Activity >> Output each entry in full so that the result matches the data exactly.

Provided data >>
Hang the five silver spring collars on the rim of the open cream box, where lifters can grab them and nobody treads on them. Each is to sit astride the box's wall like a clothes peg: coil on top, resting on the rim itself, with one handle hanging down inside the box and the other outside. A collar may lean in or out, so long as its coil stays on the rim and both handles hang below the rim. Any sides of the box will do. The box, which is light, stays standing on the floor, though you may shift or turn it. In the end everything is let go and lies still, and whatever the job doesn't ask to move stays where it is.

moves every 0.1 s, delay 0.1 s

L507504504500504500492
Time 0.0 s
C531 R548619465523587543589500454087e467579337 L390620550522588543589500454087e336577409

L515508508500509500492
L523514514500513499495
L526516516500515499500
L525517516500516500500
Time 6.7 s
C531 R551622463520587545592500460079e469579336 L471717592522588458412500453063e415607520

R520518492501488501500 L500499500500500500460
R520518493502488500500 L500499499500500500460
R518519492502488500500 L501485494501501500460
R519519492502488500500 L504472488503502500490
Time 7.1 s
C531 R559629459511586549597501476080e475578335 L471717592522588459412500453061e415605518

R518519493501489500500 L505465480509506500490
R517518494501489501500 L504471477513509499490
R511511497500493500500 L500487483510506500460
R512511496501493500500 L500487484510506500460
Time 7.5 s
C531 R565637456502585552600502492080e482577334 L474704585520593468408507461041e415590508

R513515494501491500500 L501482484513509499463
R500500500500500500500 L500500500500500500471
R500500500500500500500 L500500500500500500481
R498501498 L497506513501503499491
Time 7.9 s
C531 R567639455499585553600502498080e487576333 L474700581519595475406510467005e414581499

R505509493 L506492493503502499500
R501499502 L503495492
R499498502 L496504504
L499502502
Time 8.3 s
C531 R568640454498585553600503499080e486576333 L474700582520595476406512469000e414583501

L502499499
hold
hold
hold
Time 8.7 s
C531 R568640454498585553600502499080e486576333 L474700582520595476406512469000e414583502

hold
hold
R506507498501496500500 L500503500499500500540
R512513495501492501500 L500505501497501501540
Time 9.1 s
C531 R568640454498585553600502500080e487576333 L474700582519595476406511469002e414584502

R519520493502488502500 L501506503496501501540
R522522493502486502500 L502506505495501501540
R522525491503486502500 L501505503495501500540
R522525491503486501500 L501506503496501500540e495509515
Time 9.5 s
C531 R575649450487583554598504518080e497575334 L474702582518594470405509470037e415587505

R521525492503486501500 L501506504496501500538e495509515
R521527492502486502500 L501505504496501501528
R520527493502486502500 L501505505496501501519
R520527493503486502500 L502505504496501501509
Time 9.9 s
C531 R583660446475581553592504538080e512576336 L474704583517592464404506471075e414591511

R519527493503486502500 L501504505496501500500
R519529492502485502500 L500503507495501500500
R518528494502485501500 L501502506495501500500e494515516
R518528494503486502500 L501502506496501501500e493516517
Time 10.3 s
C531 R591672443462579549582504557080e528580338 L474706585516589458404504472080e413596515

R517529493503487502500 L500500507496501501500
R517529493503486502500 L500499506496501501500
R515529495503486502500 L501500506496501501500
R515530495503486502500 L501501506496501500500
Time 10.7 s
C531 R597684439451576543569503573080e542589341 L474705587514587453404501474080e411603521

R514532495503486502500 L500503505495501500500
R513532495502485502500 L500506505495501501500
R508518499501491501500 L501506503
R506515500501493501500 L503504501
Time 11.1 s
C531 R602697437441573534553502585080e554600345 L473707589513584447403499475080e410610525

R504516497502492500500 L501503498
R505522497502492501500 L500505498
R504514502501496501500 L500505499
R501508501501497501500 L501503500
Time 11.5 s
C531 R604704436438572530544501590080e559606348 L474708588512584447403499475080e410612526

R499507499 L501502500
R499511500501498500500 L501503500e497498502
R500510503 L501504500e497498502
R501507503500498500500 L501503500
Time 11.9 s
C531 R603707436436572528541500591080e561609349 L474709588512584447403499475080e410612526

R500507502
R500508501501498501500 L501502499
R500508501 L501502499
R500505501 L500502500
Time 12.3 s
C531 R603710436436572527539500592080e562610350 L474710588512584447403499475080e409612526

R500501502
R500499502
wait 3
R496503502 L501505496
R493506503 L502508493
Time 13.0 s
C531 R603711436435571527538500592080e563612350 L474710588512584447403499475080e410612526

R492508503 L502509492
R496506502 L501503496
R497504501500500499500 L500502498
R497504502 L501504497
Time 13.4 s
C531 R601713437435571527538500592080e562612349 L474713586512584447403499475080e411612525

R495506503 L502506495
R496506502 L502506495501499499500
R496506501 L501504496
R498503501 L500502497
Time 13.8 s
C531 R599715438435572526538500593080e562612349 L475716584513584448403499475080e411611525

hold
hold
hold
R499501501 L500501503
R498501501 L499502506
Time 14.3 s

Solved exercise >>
Hang the five silver spring collars on the rim of the open cream box, where lifters can grab them and nobody treads on them. Each is to sit astride the box's wall like a clothes peg: coil on top, resting on the rim itself, with one handle hanging down inside the box and the other outside. A collar may lean in or out, so long as its coil stays on the rim and both handles hang below the rim. Any sides of the box will do. The box, which is light, stays standing on the floor, though you may shift or turn it. In the end everything is let go and lies still, and whatever the job doesn't ask to move stays where it is.

moves every 0.1 s, delay 0.1 s

L507504504500504500492
Time 0.0 s
C531 R548619465523587543589500454087e467579337 L390620550522588543589500454087e336577409

L515508508500509500492
L523514514500513499495
L526516516500515499500
L525517516500516500500
Time 6.7 s
C531 R551622463520587545592500460079e469579336 L471717592522588458412500453063e415607520

R520518492501488501500 L500499500500500500460
R520518493502488500500 L500499499500500500460
R518519492502488500500 L501485494501501500460
R519519492502488500500 L504472488503502500490
Time 7.1 s
C531 R559629459511586549597501476080e475578335 L471717592522588459412500453061e415605518

R518519493501489500500 L505465480509506500490
R517518494501489501500 L504471477513509499490
R511511497500493500500 L500487483510506500460
R512511496501493500500 L500487484510506500460
Time 7.5 s
C531 R565637456502585552600502492080e482577334 L474704585520593468408507461041e415590508

R513515494501491500500 L501482484513509499463
R500500500500500500500 L500500500500500500471
R500500500500500500500 L500500500500500500481
R498501498 L497506513501503499491
Time 7.9 s
C531 R567639455499585553600502498080e487576333 L474700581519595475406510467005e414581499

R505509493 L506492493503502499500
R501499502 L503495492
R499498502 L496504504
L499502502
Time 8.3 s
C531 R568640454498585553600503499080e486576333 L474700582520595476406512469000e414583501

L502499499
hold
hold
hold
Time 8.7 s
C531 R568640454498585553600502499080e486576333 L474700582520595476406512469000e414583502

hold
hold
R506507498501496500500 L500503500499500500540
R512513495501492501500 L500505501497501501540
Time 9.1 s
C531 R568640454498585553600502500080e487576333 L474700582519595476406511469002e414584502

R519520493502488502500 L501506503496501501540
R522522493502486502500 L502506505495501501540
R522525491503486502500 L501505503495501500540
R522525491503486501500 L501506503496501500540e495509515
Time 9.5 s
C531 R575649450487583554598504518080e497575334 L474702582518594470405509470037e415587505

R521525492503486501500 L501506504496501500538e495509515
R521527492502486502500 L501505504496501501528
R520527493502486502500 L501505505496501501519
R520527493503486502500 L502505504496501501509
Time 9.9 s
C531 R583660446475581553592504538080e512576336 L474704583517592464404506471075e414591511

R519527493503486502500 L501504505496501500500
R519529492502485502500 L500503507495501500500
R518528494502485501500 L501502506495501500500e494515516
R518528494503486502500 L501502506496501501500e493516517
Time 10.3 s
C531 R591672443462579549582504557080e528580338 L474706585516589458404504472080e413596515

R517529493503487502500 L500500507496501501500
R517529493503486502500 L500499506496501501500
R515529495503486502500 L501500506496501501500
R515530495503486502500 L501501506496501500500
Time 10.7 s
C531 R597684439451576543569503573080e542589341 L474705587514587453404501474080e411603521

R514532495503486502500 L500503505495501500500
R513532495502485502500 L500506505495501501500
R508518499501491501500 L501506503
R506515500501493501500 L503504501
Time 11.1 s
C531 R602697437441573534553502585080e554600345 L473707589513584447403499475080e410610525

R504516497502492500500 L501503498
R505522497502492501500 L500505498
R504514502501496501500 L500505499
R501508501501497501500 L501503500
Time 11.5 s
C531 R604704436438572530544501590080e559606348 L474708588512584447403499475080e410612526

R499507499 L501502500
R499511500501498500500 L501503500e497498502
R500510503 L501504500e497498502
R501507503500498500500 L501503500
Time 11.9 s
C531 R603707436436572528541500591080e561609349 L474709588512584447403499475080e410612526

R500507502
R500508501501498501500 L501502499
R500508501 L501502499
R500505501 L500502500
Time 12.3 s
C531 R603710436436572527539500592080e562610350 L474710588512584447403499475080e409612526

R500501502
R500499502
wait 3
R496503502 L501505496
R493506503 L502508493
Time 13.0 s
C531 R603711436435571527538500592080e563612350 L474710588512584447403499475080e410612526

R492508503 L502509492
R496506502 L501503496
R497504501500500499500 L500502498
R497504502 L501504497
Time 13.4 s
C531 R601713437435571527538500592080e562612349 L474713586512584447403499475080e411612525

R495506503 L502506495
R496506502 L502506495501499499500
R496506501 L501504496
R498503501 L500502497
Time 13.8 s
C531 R599715438435572526538500593080e562612349 L475716584513584448403499475080e411611525

hold
hold
hold
R499501501 L500501503
R498501501 L499502506
Time 14.3 s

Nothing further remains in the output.